Bank of Thailand panel likely to cut policy rate

Bank of Thailand panel likely to cut policy rate

StanChart predicts a rate cut of 0.25 percentage points. (Photo by Pornprom Satrabhaya)
StanChart predicts a rate cut of 0.25 percentage points. (Photo by Pornprom Satrabhaya)

The Bank of Thailand's rate-setting committee is expected to cut the policy rate by 0.25 percentage points to a record low of 1% this quarter to shore up the country's economic growth and slow the baht's appreciation, says Standard Chartered Bank (Thai).

Monetary policy remains the main tool to steady the economy, given that fiscal stimulus will not be significant with the 2020 budget bill still under Senate deliberation, said Tim Leelahaphan, Thailand economist at Standard Chartered Bank.

"This rate cut is a non-consensus call, as the market expects the policy rate to remain unchanged," he said. "We predict a further rate cut is still possible after the first quarter if the economy remains in the doldrums."

The Bank of Thailand slashed the benchmark rate twice last year to a record low of 1.25% to boost growth.

The 3.2-trillion-baht budget bill for fiscal 2020 remains in limbo after some MPs reportedly used electronic cards to vote without being present in parliament when the House was deliberating Sections 39-55 of the bill. The House's vote could be considered invalid and the months-delayed bill is likely to be postponed further if that is the case.

Fiscal spending, especially the investment budget, is worrisome, said Mr Tim.

If the government manages to spend a higher investment budget for this fiscal year than previous years and the Eastern Economic Corridor makes great strides, it will be a boon, he said.

Mr Tim predicts the baht will continue to rise to 29.25 to the dollar this quarter, supported by tourism income and delays in the 2020 annual budget bill reducing capital goods imports.

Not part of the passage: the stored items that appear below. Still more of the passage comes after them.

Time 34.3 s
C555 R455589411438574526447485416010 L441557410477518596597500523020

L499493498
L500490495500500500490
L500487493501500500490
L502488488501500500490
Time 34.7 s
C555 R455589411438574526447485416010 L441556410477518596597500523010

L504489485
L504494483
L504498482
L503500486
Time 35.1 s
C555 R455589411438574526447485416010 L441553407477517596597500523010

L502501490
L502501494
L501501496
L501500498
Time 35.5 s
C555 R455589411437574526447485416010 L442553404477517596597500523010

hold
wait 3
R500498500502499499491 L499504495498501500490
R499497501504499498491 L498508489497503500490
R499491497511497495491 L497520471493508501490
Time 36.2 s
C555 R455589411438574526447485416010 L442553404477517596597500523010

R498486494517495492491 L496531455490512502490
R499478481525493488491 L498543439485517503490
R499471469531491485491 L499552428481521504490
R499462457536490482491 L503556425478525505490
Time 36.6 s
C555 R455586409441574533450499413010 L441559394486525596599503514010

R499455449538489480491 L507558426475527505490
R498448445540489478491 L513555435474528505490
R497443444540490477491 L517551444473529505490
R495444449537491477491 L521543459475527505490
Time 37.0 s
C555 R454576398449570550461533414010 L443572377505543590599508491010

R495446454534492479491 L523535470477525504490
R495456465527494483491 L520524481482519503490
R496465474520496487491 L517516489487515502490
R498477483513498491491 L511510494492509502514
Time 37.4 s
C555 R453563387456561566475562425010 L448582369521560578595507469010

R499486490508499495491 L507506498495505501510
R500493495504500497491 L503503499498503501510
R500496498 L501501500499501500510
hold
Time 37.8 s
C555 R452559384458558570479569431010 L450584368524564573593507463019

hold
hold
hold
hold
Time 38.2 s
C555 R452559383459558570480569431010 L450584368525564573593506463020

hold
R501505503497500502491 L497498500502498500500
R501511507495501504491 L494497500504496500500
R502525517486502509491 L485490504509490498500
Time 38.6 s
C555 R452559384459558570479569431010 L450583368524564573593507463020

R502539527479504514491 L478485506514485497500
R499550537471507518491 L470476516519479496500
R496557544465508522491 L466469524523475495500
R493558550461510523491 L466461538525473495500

The currency is expected to reverse course to gradually weaken to 31 per dollar in the second quarter, he said.

The baht was the top-performing currency in Asia last year, gaining nearly 9% against the greenback. Hovering around 30.4 yesterday, it has fallen 1.6% versus the dollar so far this year.

The baht at 30 per dollar continues to put pressure on exports and the local economy, said Mr Tim.

"Goods exports will pick up if the trade tension between the US and China is relieved, but the strong baht continues to blunt the competitiveness of agricultural goods exports," he said.

StanChart is optimistic on economic growth this year, predicting 3%, above the central bank's estimate at 2.8%. It is impossible for growth to reach 4% anytime soon, as it did in 2017-18, because of broad-based weakness, said Mr Tim.

"Domestic activity is unlikely to improve significantly. Uncertainties surrounding the fiscal budget and rising political noise are contributing to our weak economic outlook, while external risks including the US-China trade dispute and Middle East tension also deal a blow to growth," he said.

There is no clear evidence Thailand is benefiting from the US-China trade dispute via investment relocation, and the increase in foreign direct investment cannot be sustained, said Mr Tim.